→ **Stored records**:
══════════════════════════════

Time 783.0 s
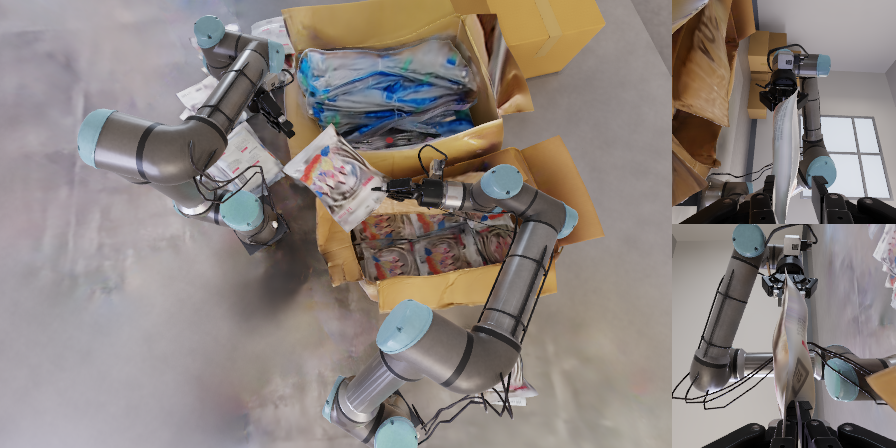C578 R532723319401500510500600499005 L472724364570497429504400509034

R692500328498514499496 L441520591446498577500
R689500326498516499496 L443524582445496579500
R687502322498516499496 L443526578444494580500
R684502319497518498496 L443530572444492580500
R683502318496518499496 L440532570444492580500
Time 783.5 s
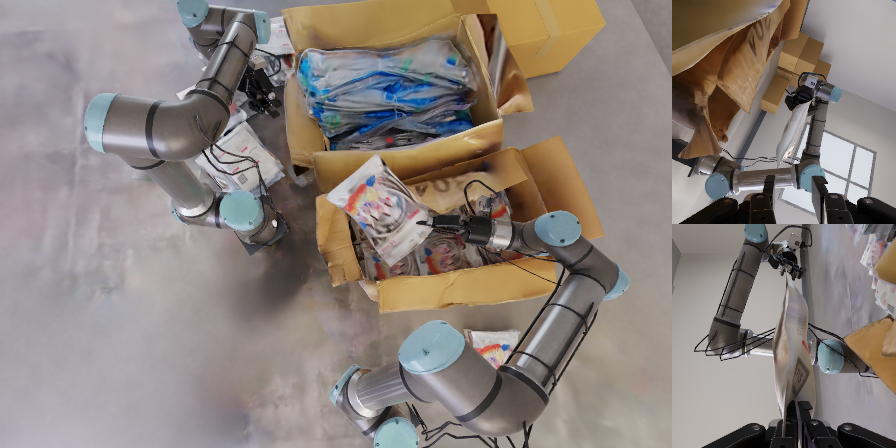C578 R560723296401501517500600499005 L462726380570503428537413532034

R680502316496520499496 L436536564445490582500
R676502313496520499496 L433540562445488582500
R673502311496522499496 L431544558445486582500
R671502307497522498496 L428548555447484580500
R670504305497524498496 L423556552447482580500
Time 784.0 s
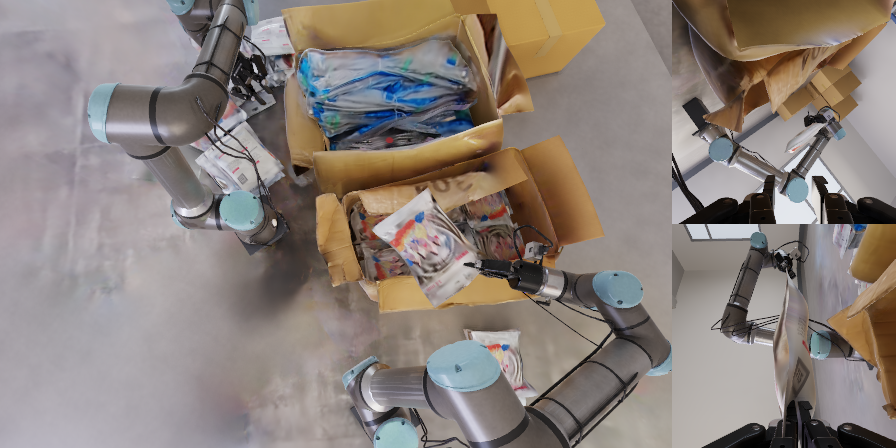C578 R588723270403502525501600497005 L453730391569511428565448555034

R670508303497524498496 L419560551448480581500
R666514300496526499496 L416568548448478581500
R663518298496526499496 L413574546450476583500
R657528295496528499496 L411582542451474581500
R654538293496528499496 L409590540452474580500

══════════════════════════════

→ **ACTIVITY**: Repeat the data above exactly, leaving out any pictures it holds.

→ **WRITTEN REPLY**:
Time 783.0 s
C578 R532723319401500510500600499005 L472724364570497429504400509034

R692500328498514499496 L441520591446498577500
R689500326498516499496 L443524582445496579500
R687502322498516499496 L443526578444494580500
R684502319497518498496 L443530572444492580500
R683502318496518499496 L440532570444492580500
Time 783.5 s
C578 R560723296401501517500600499005 L462726380570503428537413532034

R680502316496520499496 L436536564445490582500
R676502313496520499496 L433540562445488582500
R673502311496522499496 L431544558445486582500
R671502307497522498496 L428548555447484580500
R670504305497524498496 L423556552447482580500
Time 784.0 s
C578 R588723270403502525501600497005 L453730391569511428565448555034

R670508303497524498496 L419560551448480581500
R666514300496526499496 L416568548448478581500
R663518298496526499496 L413574546450476583500
R657528295496528499496 L411582542451474581500
R654538293496528499496 L409590540452474580500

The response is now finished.